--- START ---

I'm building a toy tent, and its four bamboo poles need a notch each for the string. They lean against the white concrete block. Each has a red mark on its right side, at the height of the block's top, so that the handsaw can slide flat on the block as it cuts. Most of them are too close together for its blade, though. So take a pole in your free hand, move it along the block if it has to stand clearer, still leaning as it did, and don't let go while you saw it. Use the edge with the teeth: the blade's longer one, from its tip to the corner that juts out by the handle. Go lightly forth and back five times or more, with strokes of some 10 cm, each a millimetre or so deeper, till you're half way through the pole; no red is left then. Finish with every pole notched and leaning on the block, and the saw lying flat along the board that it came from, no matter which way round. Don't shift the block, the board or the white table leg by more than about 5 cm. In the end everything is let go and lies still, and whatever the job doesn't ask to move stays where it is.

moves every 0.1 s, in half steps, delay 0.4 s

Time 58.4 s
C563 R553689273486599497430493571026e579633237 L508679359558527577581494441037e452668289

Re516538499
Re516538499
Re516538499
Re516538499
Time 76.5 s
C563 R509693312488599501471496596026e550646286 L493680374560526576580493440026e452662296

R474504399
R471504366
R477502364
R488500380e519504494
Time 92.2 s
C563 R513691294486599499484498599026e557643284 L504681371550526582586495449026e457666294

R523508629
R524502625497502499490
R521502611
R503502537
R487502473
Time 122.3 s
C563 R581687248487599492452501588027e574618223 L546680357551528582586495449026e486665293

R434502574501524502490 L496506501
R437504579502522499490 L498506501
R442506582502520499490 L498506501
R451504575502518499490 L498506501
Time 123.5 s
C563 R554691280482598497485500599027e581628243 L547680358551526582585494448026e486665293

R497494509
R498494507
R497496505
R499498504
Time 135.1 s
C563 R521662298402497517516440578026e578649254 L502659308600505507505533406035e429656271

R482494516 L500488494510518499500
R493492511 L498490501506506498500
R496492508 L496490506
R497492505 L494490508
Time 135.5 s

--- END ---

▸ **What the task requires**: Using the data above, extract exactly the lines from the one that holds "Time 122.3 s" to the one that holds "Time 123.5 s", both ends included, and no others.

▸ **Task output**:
Time 122.3 s
C563 R581687248487599492452501588027e574618223 L546680357551528582586495449026e486665293

R434502574501524502490 L496506501
R437504579502522499490 L498506501
R442506582502520499490 L498506501
R451504575502518499490 L498506501
Time 123.5 s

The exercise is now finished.